"Audit" Your Law Firm's Bills
Before Your Client Does by John W. Toothman
9(11) Accounting for Law Firms (Leader Publ. Nov. 1996)
WHAT LAW FIRM does not have its share of partners too busy to submit their time records or examine their draft bills, associates trying to impress others with lots of billable time, Pyrrhic victories, over-optimistic estimates, unexpected losses, clerical staff looking for overtime and so on? Yet each of these may become significant liabilities if the firm's bills are audited.
These days, most law firms of any size are bound to encounter an occasional "legal bill audit." Though bill audits are more similar to what accountants would call a "review" or a "performance audit" than to the exhaustive financial statement audit, they can nevertheless be an uncomfortable and costly experience, even for careful, ethical law firms.
Part of Quality Control
Many institutional clients, especially insurance companies, now review all or some fraction of their bills as part of their cost and quality control programs -- the audit may be nothing personal or the firm's bills may have been specially flagged for review. The initial negative reaction of many firms to notice of a proposed audit only makes things worse if they refuse to cooperate with the audit. In addition to triggering potential ethical violations, especially if the audit is requested by a current client, resistance leads many people to conclude -- rightly or wrongly -- that the law firm has something to hide. Yet, for lawyers in shaky financial circumstances or whose lifestyles require them to bill incredible amounts year after year, resisting the audit may seem like the only hope. Audits have uncovered, for example, everything from firm-wide fraud to schemes within a firm that the firm's own accounting systems failed to catch.
Firms managing their billing systems to minimize self-inflicted wounds prefer to avoid future problems by identifying and remedying their causes within the firm. Some firms have even found it helpful to audit themselves or consult with an auditing firm as a prophylactic measure or to substantiate their fees either in a fee dispute or when the opportunity arises to shift fees to an opponent.
What to Expect
There is no single method or procedure by which legal bill audits are conducted. They may range from a simple review of the bills alone -- which can be accomplished without the knowledge, let alone cooperation, of the law firm -- to a full-scale audit, with verification of expenses, on-site examination of firm systems and records and examination of work product and underlying records to substantiate time and expense entries. The scope and depth of the audit depend on such factors as the firm's cooperation, the records available for review, the client's objectives (management information for future decisions versus substantial billing disputes) and the client's budget.

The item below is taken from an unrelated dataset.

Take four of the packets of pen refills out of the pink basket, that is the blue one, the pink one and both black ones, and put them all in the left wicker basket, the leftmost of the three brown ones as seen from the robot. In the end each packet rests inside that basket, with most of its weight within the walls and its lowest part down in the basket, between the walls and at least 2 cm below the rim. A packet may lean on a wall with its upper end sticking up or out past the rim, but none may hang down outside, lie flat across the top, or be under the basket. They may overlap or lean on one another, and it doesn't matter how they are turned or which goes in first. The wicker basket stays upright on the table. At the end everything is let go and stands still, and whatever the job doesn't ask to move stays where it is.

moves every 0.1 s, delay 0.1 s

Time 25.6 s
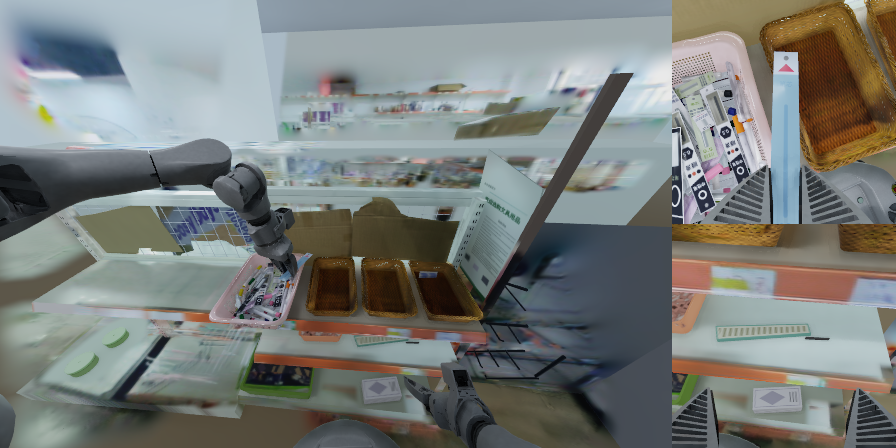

In addition to considering the bills themselves, our reviews typically include examination of the published credentials of the lawyers, review of published information on local hourly rates, review of work product (quality as well as quantity) and consideration of legal performance, strategy, tactics and results.
Standard of Measurement
In a typical audit, the primary standard against which the law firm's bills will be measured is the lawyer-client retention or billing agreement, if there is one. This may be affected as well by the course of their dealings, such as client instructions and lawyer estimates. Billing agreements are subject to more judicial or bar second-guessing than most commercial contracts anyway, especially if entered into or modified after the lawyer-client relationship exists, but a lawyer's failure to adhere to the agreement will catch an auditor's eye. In other words, it is necessary but not necessarily sufficient for the lawyer to comply with the billing agreement.
With or without the agreement, another layer of standards against which to audit is provided by law, including common law and the lawyer's professional ethical duties. These may vary slightly from jurisdiction to jurisdiction, but are surprisingly uniform. See, e.g., Model Rule of Professional Conduct 1.5 (stating a laundry list of subjective and objective factors). There are also standards provided by statute or regulation, e.g., in fee-shifting statutes or with regard to compensation of bankruptcy lawyers. Ultimately, the lawyer has the burden to properly document his or her bills and demonstrate that the agreement and resulting fee are both reasonable. If the auditor cannot verify each entry, the lawyer may be denied payment.
While the entire list of problems identified by one authority or another would be prohibitively long, some of the most common problems are outlined in the accompanying chart (see below).
Sometimes two or more problems may exist within the same entry, e.g., because there is duplication of effort and the work was clerical in nature. In those situations, we normally code the entry for all problems and count each nonsegregated entry in the subtotal for each issue. Timekeepers who fail to break time down by task or mix various tasks risk disallowance of the entire entry.
This list is not exhaustive, but elimination of these problems would save 90 percent of the law firms we review 90 percent of the problems they might encounter. Catching these problems before they leave the office should therefore limit the impact of an audit.
Aside from minimizing the impact of audits themselves, many of these problems are the ones that clients notice on their own. Clients who hire an auditor are just the tip of the client-dissatisfaction iceberg -- the rest simply take their next piece of legal business elsewhere or refuse to pay the last few bills.